15. Meyer Medal for Kate Sessions
In 1939, the American Genetic Association presented its Frank N. Meyer medal, today in the collection of the San Diego History Museum, to the 82-year-old Sessions, the “Mother of Balboa Park,” citing her long career of introducing foreign plants to the region. By turns a schoolteacher, nursery-owner, flower-shop proprietress, horticulturalist, landscape architect, and seed collector, Sessions was a force in local botany and gardening for 55 years, until her death in 1940. Under a land-lease agreement for her commercial nursery, every year she planted 100 trees in Balboa Park and 300 throughout the city. Here’s a short list of her green-thumbed propagations: agave, aloe, fig, cypress, pine, oak, pepper tree, eucalyptus, ceanothus, jacaranda, bird of paradise, poinsettia, one mighty still-standing Tipuana tree at the corner of Garnet and Pico in Pacific Beach, and the mesembryanthemum, or iceplant. If you loll in the park’s palm grove — she grew those Brahea brandegeei from seeds gathered in Baja California — thank Kate’s trusty spade and loving touch for the magnificent flora beside and above you.
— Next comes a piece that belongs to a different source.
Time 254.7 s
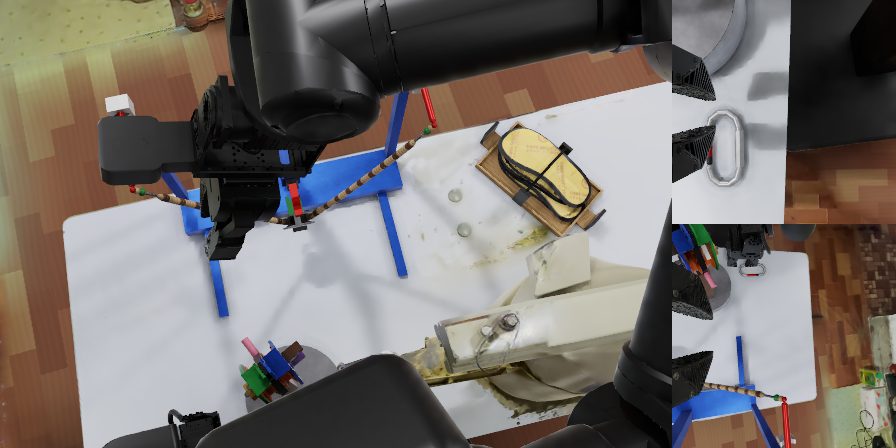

16. Kumeyaay Rattlesnake Basket
Dating from the 1870s, this basket, from the Barona Cultural Center, belonged to the grandmother of Josephine "Sister" Romero, a descendant of the Capitan Grande Indians, who were split into the Barona and Viejas bands. (Kumeyaay is a language group, spoken by and identifying the ’Iipay/Diegueño people.) One theory of the basket’s design is that the white diamondback snake woven into the bottom — an animation prototype; motion lines indicate its slithering descent — would scare off squirrels, rabbits, and other small game from filching. The bundle coil is made of juncus, a riverine rush or plant stem; the elongated rods, darkened and almost pixel-shaped, are dyed. Alas, rattlesnake talismans didn’t stop the human filching. In 1930, the Capitan Grande Indians were ordered to leave one part of their homeland to greenlight the county’s El Capitan dam and reservoir. Pooling buyout money, some members bought land and relocated themselves in the Barona Valley. Not every removal ends badly. Today, the Barona Band is thriving with a mission, a golf course, a casino, and a 400-room hotel.